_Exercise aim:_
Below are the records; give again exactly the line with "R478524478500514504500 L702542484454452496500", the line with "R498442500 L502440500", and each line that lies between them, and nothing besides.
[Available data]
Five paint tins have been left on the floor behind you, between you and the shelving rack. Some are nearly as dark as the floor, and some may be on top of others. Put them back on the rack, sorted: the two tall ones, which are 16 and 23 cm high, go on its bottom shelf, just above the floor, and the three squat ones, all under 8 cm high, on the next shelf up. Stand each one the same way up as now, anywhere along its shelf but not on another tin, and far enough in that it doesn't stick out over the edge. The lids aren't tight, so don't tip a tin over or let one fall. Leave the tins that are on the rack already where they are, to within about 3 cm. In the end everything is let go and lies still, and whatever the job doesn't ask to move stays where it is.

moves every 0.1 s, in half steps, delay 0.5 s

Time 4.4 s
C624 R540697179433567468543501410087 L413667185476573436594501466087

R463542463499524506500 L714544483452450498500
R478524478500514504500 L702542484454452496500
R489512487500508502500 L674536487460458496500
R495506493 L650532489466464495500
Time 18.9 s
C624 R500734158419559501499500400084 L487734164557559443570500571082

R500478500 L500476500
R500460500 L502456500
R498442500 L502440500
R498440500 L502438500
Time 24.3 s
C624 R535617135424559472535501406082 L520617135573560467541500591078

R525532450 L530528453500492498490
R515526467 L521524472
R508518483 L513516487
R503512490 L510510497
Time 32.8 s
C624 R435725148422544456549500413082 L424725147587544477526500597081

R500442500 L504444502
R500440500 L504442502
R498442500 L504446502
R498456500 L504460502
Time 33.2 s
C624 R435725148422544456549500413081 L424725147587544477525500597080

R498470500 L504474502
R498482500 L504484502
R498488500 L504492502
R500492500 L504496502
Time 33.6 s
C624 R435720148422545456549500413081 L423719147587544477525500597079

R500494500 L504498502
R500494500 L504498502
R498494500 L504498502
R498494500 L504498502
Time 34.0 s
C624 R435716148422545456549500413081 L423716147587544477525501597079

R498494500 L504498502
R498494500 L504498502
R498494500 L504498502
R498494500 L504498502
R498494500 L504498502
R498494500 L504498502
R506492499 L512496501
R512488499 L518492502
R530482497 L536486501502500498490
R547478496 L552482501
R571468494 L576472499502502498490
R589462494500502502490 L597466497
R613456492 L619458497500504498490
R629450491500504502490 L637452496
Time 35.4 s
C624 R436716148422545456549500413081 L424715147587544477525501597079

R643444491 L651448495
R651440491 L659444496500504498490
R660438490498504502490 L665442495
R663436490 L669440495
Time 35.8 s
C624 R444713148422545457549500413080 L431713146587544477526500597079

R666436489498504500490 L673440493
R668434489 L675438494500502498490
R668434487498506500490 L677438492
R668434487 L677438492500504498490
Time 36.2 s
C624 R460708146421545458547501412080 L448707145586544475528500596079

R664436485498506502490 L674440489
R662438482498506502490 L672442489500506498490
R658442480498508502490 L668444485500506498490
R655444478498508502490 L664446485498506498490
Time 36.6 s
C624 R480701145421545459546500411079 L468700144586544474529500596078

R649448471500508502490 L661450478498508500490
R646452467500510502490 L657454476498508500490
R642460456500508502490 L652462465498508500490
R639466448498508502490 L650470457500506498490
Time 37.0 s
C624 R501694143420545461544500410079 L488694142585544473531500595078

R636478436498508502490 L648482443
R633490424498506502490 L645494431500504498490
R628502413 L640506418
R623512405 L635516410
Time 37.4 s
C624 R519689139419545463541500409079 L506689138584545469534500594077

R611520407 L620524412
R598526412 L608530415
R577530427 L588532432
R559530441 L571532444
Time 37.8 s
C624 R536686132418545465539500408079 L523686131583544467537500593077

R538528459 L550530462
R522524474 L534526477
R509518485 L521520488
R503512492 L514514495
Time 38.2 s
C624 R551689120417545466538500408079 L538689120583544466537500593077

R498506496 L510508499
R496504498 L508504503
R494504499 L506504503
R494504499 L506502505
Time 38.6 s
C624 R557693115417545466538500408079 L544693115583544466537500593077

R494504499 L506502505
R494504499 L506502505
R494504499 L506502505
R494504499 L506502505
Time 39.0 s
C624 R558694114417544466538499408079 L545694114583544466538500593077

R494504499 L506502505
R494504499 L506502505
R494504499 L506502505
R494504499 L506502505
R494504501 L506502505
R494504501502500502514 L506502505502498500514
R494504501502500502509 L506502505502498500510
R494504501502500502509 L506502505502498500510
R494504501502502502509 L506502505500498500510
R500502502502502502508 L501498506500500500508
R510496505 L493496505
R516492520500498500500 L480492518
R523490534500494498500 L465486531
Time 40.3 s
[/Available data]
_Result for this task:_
R478524478500514504500 L702542484454452496500
R489512487500508502500 L674536487460458496500
R495506493 L650532489466464495500
Time 18.9 s
C624 R500734158419559501499500400084 L487734164557559443570500571082

R500478500 L500476500
R500460500 L502456500
R498442500 L502440500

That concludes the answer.